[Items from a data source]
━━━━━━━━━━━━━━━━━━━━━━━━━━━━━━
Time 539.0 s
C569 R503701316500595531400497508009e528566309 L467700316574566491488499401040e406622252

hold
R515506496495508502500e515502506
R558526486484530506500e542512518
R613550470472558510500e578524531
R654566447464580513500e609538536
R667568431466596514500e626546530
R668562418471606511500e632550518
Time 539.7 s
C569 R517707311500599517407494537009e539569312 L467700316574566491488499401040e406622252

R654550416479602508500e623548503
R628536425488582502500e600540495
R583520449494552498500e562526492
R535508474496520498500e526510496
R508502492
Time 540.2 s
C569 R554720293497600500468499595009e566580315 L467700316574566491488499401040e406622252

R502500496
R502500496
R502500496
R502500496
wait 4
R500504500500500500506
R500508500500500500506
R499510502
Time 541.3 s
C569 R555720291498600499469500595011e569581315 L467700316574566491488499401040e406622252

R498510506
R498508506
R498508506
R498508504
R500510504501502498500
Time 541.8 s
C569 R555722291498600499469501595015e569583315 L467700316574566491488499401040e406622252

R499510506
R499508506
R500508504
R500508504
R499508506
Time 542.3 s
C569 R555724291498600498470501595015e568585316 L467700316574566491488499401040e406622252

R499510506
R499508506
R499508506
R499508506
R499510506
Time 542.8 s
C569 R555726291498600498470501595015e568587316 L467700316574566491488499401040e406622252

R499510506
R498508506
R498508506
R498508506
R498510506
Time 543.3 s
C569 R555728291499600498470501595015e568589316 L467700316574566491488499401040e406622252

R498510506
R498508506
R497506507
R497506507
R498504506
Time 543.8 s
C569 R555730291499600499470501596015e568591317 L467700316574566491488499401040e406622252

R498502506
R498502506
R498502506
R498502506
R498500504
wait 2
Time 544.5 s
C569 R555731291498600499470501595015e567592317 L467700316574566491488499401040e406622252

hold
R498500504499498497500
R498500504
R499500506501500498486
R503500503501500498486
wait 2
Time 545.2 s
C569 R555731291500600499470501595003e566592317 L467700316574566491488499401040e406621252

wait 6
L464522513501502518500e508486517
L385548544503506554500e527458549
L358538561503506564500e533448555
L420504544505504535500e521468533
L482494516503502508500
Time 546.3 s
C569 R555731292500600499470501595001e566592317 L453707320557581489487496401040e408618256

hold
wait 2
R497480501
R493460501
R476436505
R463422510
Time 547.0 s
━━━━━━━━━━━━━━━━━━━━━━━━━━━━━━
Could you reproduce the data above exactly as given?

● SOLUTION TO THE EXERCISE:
Time 539.0 s
C569 R503701316500595531400497508009e528566309 L467700316574566491488499401040e406622252

hold
R515506496495508502500e515502506
R558526486484530506500e542512518
R613550470472558510500e578524531
R654566447464580513500e609538536
R667568431466596514500e626546530
R668562418471606511500e632550518
Time 539.7 s
C569 R517707311500599517407494537009e539569312 L467700316574566491488499401040e406622252

R654550416479602508500e623548503
R628536425488582502500e600540495
R583520449494552498500e562526492
R535508474496520498500e526510496
R508502492
Time 540.2 s
C569 R554720293497600500468499595009e566580315 L467700316574566491488499401040e406622252

R502500496
R502500496
R502500496
R502500496
wait 4
R500504500500500500506
R500508500500500500506
R499510502
Time 541.3 s
C569 R555720291498600499469500595011e569581315 L467700316574566491488499401040e406622252

R498510506
R498508506
R498508506
R498508504
R500510504501502498500
Time 541.8 s
C569 R555722291498600499469501595015e569583315 L467700316574566491488499401040e406622252

R499510506
R499508506
R500508504
R500508504
R499508506
Time 542.3 s
C569 R555724291498600498470501595015e568585316 L467700316574566491488499401040e406622252

R499510506
R499508506
R499508506
R499508506
R499510506
Time 542.8 s
C569 R555726291498600498470501595015e568587316 L467700316574566491488499401040e406622252

R499510506
R498508506
R498508506
R498508506
R498510506
Time 543.3 s
C569 R555728291499600498470501595015e568589316 L467700316574566491488499401040e406622252

R498510506
R498508506
R497506507
R497506507
R498504506
Time 543.8 s
C569 R555730291499600499470501596015e568591317 L467700316574566491488499401040e406622252

R498502506
R498502506
R498502506
R498502506
R498500504
wait 2
Time 544.5 s
C569 R555731291498600499470501595015e567592317 L467700316574566491488499401040e406622252

hold
R498500504499498497500
R498500504
R499500506501500498486
R503500503501500498486
wait 2
Time 545.2 s
C569 R555731291500600499470501595003e566592317 L467700316574566491488499401040e406621252

wait 6
L464522513501502518500e508486517
L385548544503506554500e527458549
L358538561503506564500e533448555
L420504544505504535500e521468533
L482494516503502508500
Time 546.3 s
C569 R555731292500600499470501595001e566592317 L453707320557581489487496401040e408618256

hold
wait 2
R497480501
R493460501
R476436505
R463422510
Time 547.0 s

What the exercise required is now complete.